Mit großem Brimborium wird angekündigt: Nun wird alles besser und was raus kommt, ist ein zusätzlicher Arbeitsplatz in der Stadtverwaltung und mehr Platz für Straßen. Nur leider keine einzige bezahlbare Wohnung.
Diese radikale Situation erfordert radikale Antworten. Wohnungsgroßkonzerne wie Vonovia, Deutsche Wohnen etc. müssen enteignet werden. Außerdem muss selbstbestimmtes Wohnen gestärkt werden. In Kollektiven, auf Wagenplätzen, in großen Genoss_innenschaften oder in Wohnungen, die der Stadt gehören. Kein Mensch in Kiel darf unfreiwillig ohne Wohnung auskommen müssen.

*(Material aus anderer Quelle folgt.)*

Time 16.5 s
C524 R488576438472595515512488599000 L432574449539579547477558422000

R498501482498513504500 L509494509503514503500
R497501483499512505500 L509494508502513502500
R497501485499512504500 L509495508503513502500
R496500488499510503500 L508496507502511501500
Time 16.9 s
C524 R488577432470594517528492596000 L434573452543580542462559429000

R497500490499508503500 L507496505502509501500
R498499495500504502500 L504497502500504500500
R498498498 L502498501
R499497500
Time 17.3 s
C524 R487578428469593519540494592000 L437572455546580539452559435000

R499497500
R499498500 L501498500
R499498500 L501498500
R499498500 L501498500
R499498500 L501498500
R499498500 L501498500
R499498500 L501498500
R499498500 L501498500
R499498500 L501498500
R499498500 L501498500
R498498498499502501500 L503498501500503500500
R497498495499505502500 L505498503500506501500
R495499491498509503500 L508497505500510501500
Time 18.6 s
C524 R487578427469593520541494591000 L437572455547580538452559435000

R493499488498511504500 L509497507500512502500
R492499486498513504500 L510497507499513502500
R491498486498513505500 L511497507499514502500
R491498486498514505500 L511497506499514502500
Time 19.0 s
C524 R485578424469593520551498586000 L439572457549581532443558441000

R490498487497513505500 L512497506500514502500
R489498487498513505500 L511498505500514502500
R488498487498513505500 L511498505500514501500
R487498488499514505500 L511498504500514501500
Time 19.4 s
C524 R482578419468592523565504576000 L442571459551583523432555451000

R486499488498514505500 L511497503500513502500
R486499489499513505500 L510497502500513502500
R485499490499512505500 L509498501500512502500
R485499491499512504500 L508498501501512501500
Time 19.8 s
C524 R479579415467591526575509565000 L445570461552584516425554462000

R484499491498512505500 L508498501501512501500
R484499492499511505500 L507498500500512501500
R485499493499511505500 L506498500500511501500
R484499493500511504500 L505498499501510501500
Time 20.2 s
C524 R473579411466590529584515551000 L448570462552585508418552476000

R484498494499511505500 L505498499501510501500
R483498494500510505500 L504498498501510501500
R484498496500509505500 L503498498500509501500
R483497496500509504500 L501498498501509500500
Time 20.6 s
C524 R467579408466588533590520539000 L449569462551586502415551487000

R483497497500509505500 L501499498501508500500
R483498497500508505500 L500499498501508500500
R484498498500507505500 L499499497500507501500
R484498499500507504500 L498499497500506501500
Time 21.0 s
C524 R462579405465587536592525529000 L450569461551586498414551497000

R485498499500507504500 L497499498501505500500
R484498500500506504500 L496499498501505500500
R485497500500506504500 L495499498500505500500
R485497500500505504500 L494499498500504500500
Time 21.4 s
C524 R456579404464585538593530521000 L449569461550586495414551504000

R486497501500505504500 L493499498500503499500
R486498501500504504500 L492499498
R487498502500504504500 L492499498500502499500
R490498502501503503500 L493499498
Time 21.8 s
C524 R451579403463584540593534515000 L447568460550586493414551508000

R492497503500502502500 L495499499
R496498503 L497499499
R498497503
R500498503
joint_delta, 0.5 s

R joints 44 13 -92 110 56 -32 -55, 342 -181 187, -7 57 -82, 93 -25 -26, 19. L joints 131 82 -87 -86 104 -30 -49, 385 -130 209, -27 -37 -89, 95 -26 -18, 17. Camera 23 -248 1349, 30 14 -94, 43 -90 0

Und dann ist da ja auch noch das Lieber anders in Gaarden. Ein Ort für Zusammenkünfte, oder für einfach mal quatschen oder einfach ohne Termin ganz unbürokratisch die Mieten- und Sozialberatung besuchen. Und ein Ort, wo regelmäßig Essen für alle gekocht wird. Und natürlich ein Ort dafür widerständige Pläne auszuhecken. Damit vielleicht doch mal mehr bezahlbare Wohnungen gebaut werden. Und dieser Ort muss erhalten bleiben und ich darf ganz herzliche, solidarische Grüße des Bündnisses für bezahlbaren Wohnraum schicken.